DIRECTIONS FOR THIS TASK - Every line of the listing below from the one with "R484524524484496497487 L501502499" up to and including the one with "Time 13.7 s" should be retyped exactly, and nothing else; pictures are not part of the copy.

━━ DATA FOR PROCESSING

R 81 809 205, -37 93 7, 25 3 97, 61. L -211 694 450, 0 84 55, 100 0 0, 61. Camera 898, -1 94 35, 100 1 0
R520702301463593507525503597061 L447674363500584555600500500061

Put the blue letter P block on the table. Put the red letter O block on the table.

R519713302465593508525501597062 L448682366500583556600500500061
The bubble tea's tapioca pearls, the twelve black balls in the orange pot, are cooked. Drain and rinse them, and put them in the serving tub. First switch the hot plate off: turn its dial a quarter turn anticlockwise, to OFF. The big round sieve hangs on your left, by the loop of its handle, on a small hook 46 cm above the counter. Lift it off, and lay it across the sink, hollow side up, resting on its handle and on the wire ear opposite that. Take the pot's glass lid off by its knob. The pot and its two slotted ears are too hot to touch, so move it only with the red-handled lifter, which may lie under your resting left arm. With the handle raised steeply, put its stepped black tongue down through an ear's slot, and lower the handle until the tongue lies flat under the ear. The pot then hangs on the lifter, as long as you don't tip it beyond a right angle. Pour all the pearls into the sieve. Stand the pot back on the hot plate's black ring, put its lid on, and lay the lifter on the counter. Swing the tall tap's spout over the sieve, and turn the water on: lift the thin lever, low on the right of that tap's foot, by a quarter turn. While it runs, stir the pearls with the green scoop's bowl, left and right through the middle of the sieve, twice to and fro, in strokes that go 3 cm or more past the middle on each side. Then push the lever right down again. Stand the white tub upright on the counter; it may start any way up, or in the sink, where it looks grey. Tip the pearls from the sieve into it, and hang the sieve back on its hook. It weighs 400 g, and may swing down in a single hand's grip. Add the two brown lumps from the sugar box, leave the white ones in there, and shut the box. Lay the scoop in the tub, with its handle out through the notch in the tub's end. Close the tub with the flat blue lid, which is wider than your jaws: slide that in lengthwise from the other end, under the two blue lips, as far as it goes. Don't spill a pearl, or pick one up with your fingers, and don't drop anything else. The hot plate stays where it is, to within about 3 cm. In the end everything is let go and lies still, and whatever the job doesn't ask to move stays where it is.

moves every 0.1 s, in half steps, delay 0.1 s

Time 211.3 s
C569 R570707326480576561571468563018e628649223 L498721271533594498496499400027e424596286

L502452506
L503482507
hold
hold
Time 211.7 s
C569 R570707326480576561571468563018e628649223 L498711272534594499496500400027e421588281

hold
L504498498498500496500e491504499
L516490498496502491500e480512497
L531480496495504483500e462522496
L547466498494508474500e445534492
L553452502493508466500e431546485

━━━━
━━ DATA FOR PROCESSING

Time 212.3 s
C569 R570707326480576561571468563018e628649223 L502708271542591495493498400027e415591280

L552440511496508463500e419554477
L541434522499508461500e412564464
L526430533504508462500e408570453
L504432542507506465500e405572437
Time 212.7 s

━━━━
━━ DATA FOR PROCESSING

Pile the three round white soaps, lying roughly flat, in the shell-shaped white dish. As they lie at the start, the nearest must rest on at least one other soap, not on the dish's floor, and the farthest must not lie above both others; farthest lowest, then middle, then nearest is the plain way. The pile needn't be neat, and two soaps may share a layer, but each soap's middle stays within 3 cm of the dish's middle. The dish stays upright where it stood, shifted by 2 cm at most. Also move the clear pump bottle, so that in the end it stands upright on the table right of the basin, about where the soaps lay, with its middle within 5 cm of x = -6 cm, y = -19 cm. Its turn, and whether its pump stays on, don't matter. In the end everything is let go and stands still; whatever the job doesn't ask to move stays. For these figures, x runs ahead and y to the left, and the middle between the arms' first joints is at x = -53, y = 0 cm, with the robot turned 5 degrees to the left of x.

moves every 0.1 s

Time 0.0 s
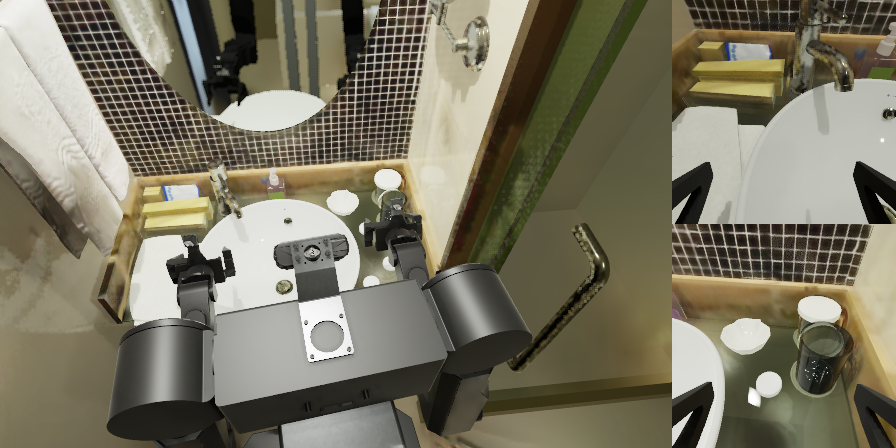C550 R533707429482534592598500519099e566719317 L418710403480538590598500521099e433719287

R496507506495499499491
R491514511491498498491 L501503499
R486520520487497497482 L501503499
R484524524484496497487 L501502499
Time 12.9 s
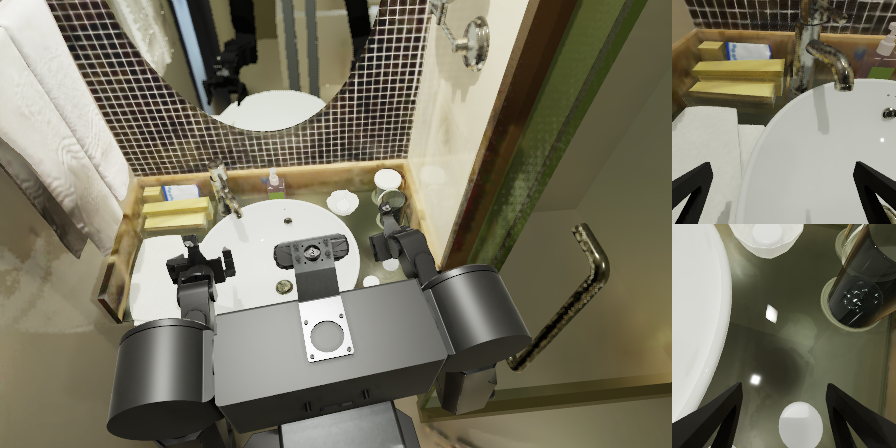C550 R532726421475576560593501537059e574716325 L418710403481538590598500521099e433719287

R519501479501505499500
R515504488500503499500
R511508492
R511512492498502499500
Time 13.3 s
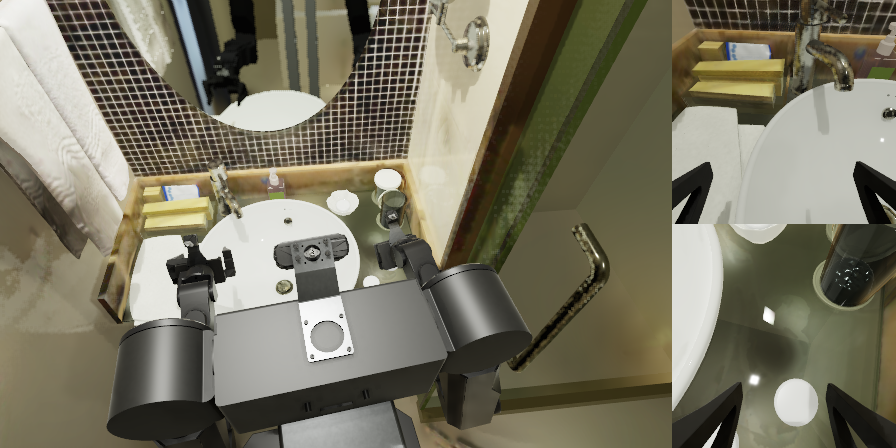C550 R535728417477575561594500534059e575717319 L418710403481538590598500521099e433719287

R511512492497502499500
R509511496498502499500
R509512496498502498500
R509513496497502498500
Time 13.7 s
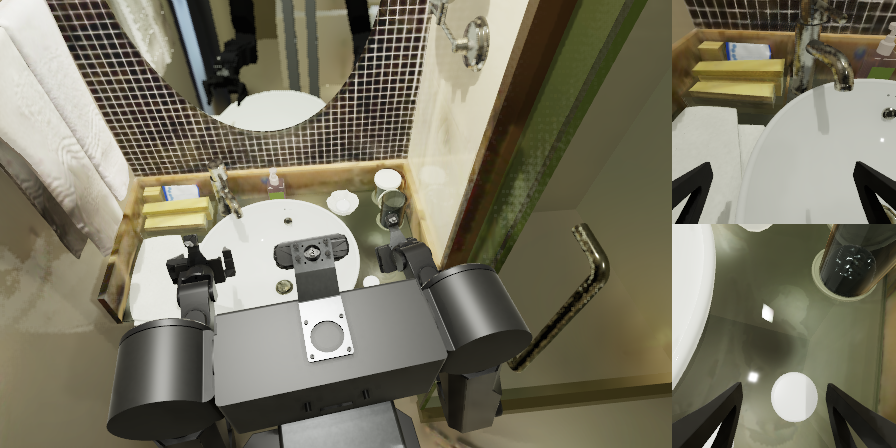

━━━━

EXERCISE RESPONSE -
R484524524484496497487 L501502499
Time 12.9 s
C550 R532726421475576560593501537059e574716325 L418710403481538590598500521099e433719287

R519501479501505499500
R515504488500503499500
R511508492
R511512492498502499500
Time 13.3 s
C550 R535728417477575561594500534059e575717319 L418710403481538590598500521099e433719287

R511512492497502499500
R509511496498502499500
R509512496498502498500
R509513496497502498500
Time 13.7 s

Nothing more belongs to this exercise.